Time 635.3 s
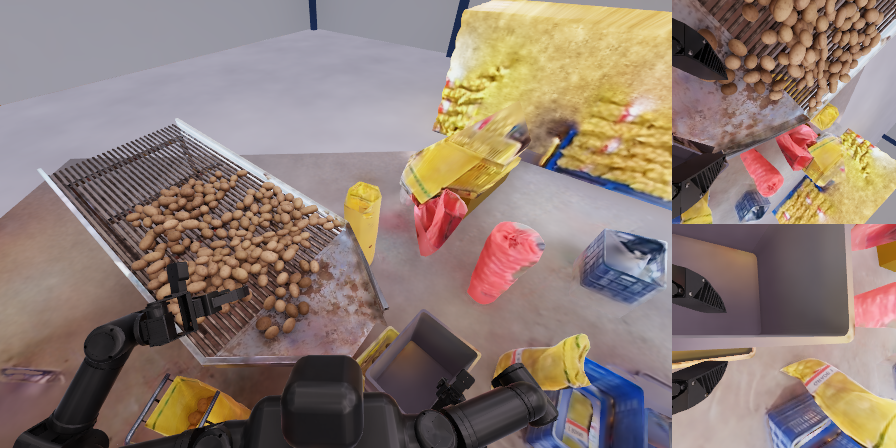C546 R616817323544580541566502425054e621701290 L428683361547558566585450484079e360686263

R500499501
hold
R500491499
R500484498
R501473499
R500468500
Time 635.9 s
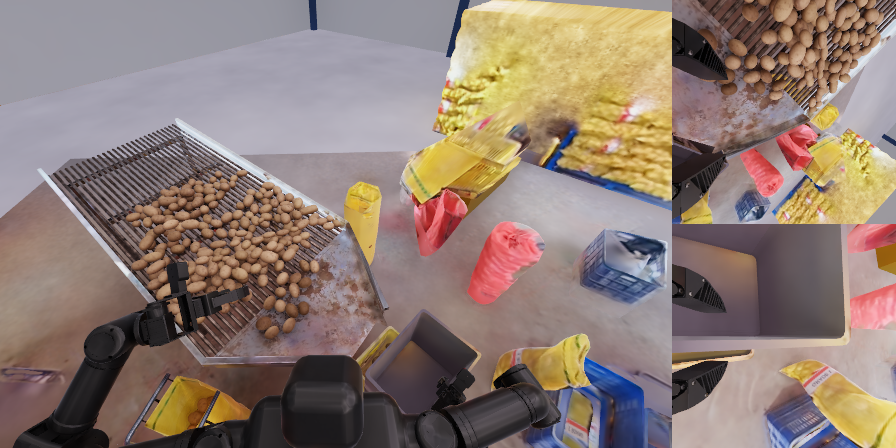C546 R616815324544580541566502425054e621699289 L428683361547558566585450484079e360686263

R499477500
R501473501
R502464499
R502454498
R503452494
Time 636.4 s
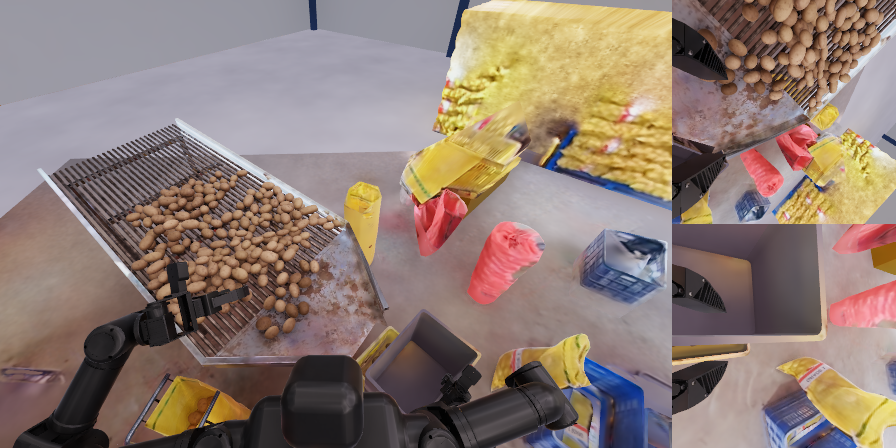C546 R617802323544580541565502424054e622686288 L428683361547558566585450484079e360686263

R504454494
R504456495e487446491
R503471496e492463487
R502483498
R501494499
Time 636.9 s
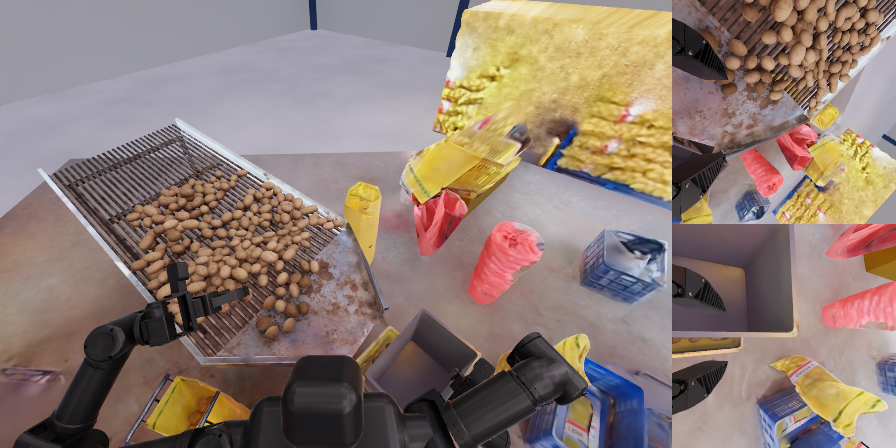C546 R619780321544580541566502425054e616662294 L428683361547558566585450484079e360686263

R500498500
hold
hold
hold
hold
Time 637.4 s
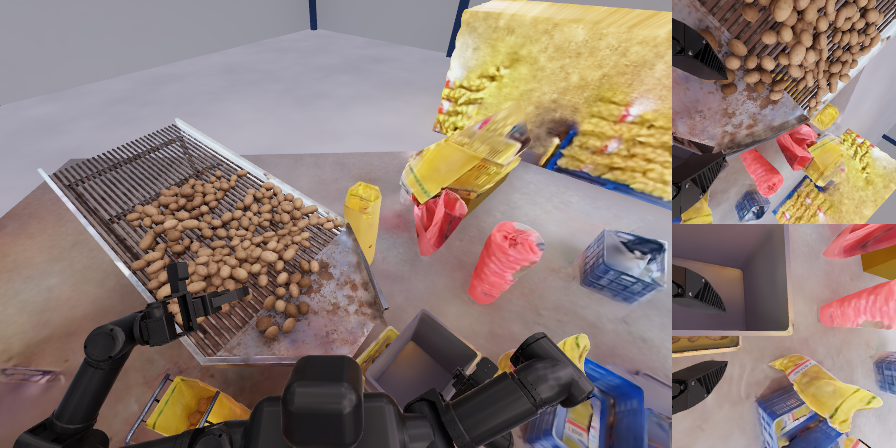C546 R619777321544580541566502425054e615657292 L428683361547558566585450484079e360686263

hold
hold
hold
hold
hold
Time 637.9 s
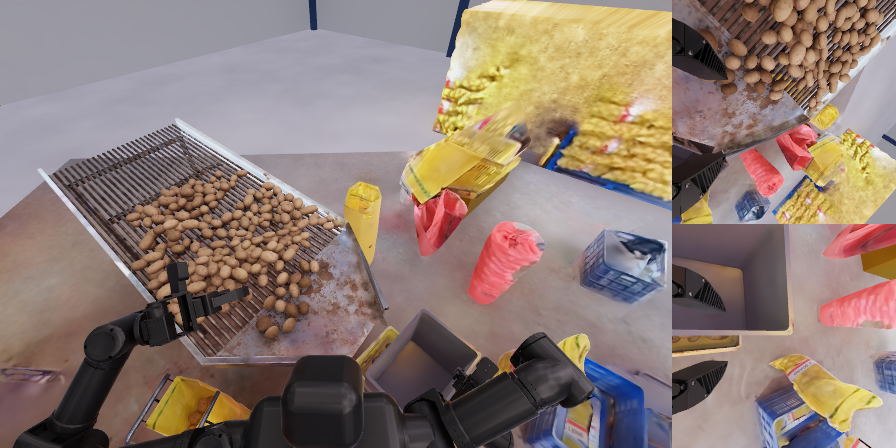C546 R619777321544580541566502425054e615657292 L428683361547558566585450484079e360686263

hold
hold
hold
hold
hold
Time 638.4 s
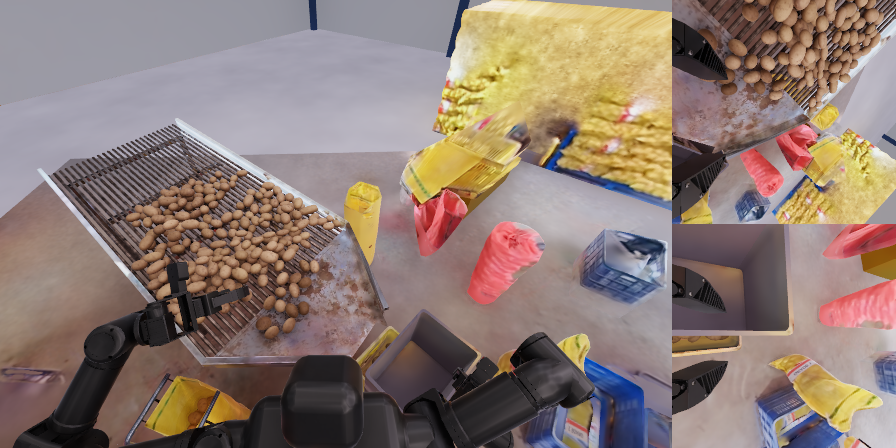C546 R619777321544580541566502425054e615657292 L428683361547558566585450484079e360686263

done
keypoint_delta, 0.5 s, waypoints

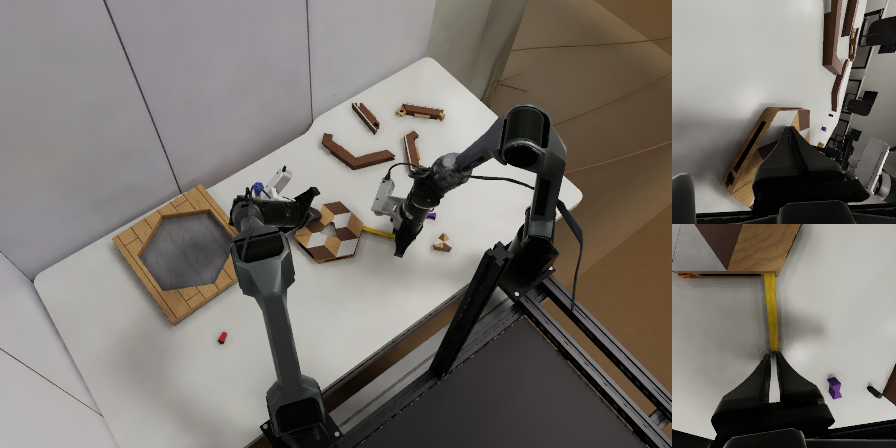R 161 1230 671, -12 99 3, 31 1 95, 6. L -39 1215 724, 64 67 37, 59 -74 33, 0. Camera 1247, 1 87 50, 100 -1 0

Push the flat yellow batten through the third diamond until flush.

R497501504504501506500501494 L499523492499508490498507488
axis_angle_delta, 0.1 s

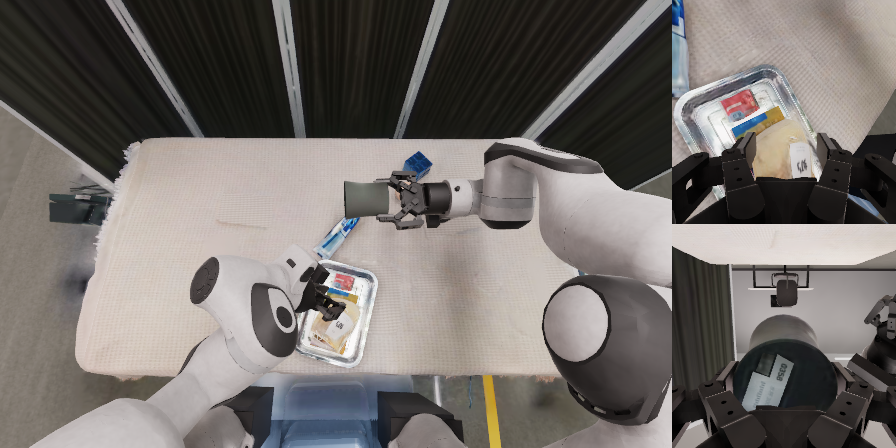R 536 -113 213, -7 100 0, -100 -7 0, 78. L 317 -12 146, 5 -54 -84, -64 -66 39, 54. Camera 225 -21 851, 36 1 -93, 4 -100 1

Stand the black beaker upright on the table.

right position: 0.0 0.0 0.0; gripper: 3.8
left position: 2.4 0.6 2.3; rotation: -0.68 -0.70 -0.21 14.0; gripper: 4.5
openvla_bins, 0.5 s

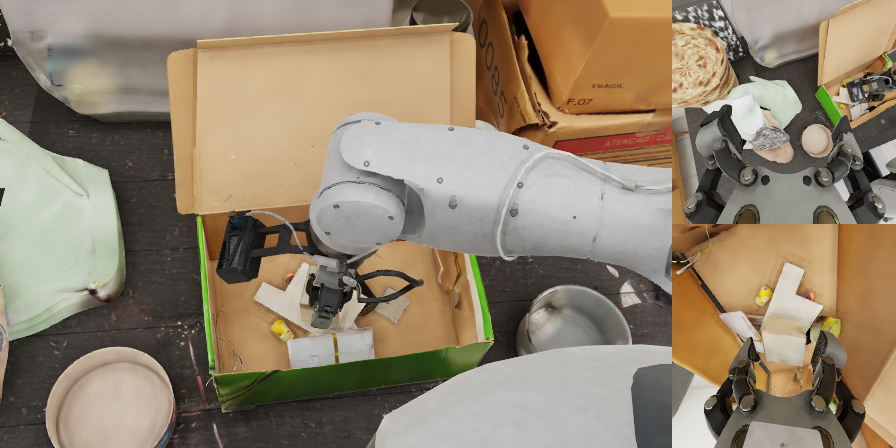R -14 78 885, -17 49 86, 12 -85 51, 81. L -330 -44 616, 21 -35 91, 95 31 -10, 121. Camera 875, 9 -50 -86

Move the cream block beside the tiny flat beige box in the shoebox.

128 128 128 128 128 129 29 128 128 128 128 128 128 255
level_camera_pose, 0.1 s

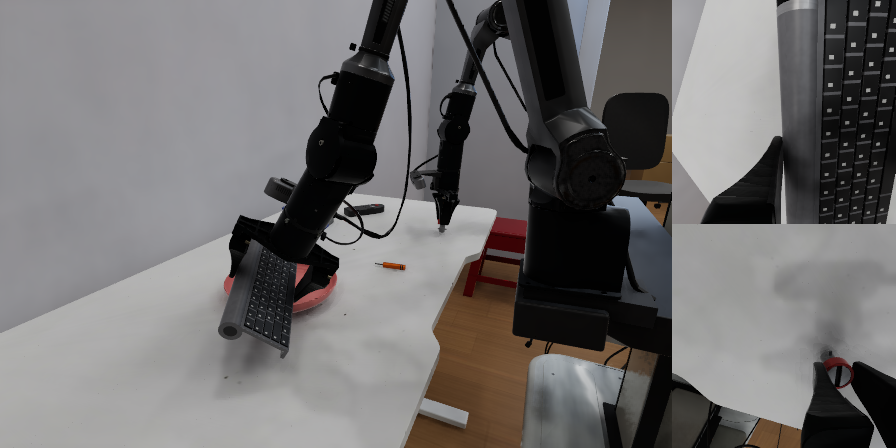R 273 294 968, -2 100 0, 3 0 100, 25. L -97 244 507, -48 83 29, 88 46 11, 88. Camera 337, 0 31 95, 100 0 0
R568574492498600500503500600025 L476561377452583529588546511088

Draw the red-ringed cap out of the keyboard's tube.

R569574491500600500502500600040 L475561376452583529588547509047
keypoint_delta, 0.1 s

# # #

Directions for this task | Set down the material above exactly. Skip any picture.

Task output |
Time 635.3 s
C546 R616817323544580541566502425054e621701290 L428683361547558566585450484079e360686263

R500499501
hold
R500491499
R500484498
R501473499
R500468500
Time 635.9 s
C546 R616815324544580541566502425054e621699289 L428683361547558566585450484079e360686263

R499477500
R501473501
R502464499
R502454498
R503452494
Time 636.4 s
C546 R617802323544580541565502424054e622686288 L428683361547558566585450484079e360686263

R504454494
R504456495e487446491
R503471496e492463487
R502483498
R501494499
Time 636.9 s
C546 R619780321544580541566502425054e616662294 L428683361547558566585450484079e360686263

R500498500
hold
hold
hold
hold
Time 637.4 s
C546 R619777321544580541566502425054e615657292 L428683361547558566585450484079e360686263

hold
hold
hold
hold
hold
Time 637.9 s
C546 R619777321544580541566502425054e615657292 L428683361547558566585450484079e360686263

hold
hold
hold
hold
hold
Time 638.4 s
C546 R619777321544580541566502425054e615657292 L428683361547558566585450484079e360686263

done
keypoint_delta, 0.5 s, waypoints

R 161 1230 671, -12 99 3, 31 1 95, 6. L -39 1215 724, 64 67 37, 59 -74 33, 0. Camera 1247, 1 87 50, 100 -1 0

Push the flat yellow batten through the third diamond until flush.

R497501504504501506500501494 L499523492499508490498507488
axis_angle_delta, 0.1 s

R 536 -113 213, -7 100 0, -100 -7 0, 78. L 317 -12 146, 5 -54 -84, -64 -66 39, 54. Camera 225 -21 851, 36 1 -93, 4 -100 1

Stand the black beaker upright on the table.

right position: 0.0 0.0 0.0; gripper: 3.8
left position: 2.4 0.6 2.3; rotation: -0.68 -0.70 -0.21 14.0; gripper: 4.5
openvla_bins, 0.5 s

R -14 78 885, -17 49 86, 12 -85 51, 81. L -330 -44 616, 21 -35 91, 95 31 -10, 121. Camera 875, 9 -50 -86

Move the cream block beside the tiny flat beige box in the shoebox.

128 128 128 128 128 129 29 128 128 128 128 128 128 255
level_camera_pose, 0.1 s

R 273 294 968, -2 100 0, 3 0 100, 25. L -97 244 507, -48 83 29, 88 46 11, 88. Camera 337, 0 31 95, 100 0 0
R568574492498600500503500600025 L476561377452583529588546511088

Draw the red-ringed cap out of the keyboard's tube.

R569574491500600500502500600040 L475561376452583529588547509047
keypoint_delta, 0.1 s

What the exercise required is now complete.